Segundo Carlotto (2001), a satisfação no trabalho se correlaciona ao Burnout influenciando a qualidade da experiência de trabalho ou o desejo de mudar de campo de atuação. Na revisão de literatura feita pela autora acerca do Burnout, a insatisfação no trabalho está positivamente associada às dimensões de exaustão emocional e despersonalização, mas que, contrariamente ao que é esperado, apresenta fraca correlação com o sentimento de desenvolvimento pessoal no trabalho. A existência de um processo de instalação de Burnout em curso pode ser contida pelo sentimento de satisfação intrínseca com o trabalho desenvolvido. Mas não há concordância quanto à insatisfação no trabalho ser causa ou efeito do Burnout (CARLOTTO, 2001).

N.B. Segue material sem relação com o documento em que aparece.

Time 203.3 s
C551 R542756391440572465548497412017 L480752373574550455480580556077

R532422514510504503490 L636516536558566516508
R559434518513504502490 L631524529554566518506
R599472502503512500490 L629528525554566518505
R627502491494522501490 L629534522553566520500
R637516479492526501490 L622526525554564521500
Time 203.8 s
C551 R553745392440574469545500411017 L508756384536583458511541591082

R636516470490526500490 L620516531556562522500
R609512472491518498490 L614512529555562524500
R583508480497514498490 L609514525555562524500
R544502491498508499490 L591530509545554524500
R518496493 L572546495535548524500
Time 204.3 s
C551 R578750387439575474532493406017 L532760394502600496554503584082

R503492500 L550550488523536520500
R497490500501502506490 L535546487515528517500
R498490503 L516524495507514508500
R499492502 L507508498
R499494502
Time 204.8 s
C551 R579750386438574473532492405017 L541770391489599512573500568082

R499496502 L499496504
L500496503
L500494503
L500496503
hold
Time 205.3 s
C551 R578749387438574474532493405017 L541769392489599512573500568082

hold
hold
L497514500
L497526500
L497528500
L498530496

Segundo Maslach e Leiter (1997), o Burnout foi associado a várias formas de reações negativas ao emprego, incluindo insatisfação com o emprego, baixo comprometimento organizacional, absenteísmo, intenção de sair do emprego e rotatividade. Os funcionários que sofrem de Burnout costumam fazer o mínimo necessário, faltam ao trabalho regularmente, vão embora mais cedo e pedem demissão, e tudo isso ocorre em índices superiores aos funcionários que estão satisfeitos com suas atividades. Em contrapartida, pesquisas têm demonstrado que o Burnout ocorre também em trabalhadores altamente motivados ou satisfeitos, que reagem ao estresse laboral trabalhando ainda mais até que entram em colapso (TAMAYO, 1997).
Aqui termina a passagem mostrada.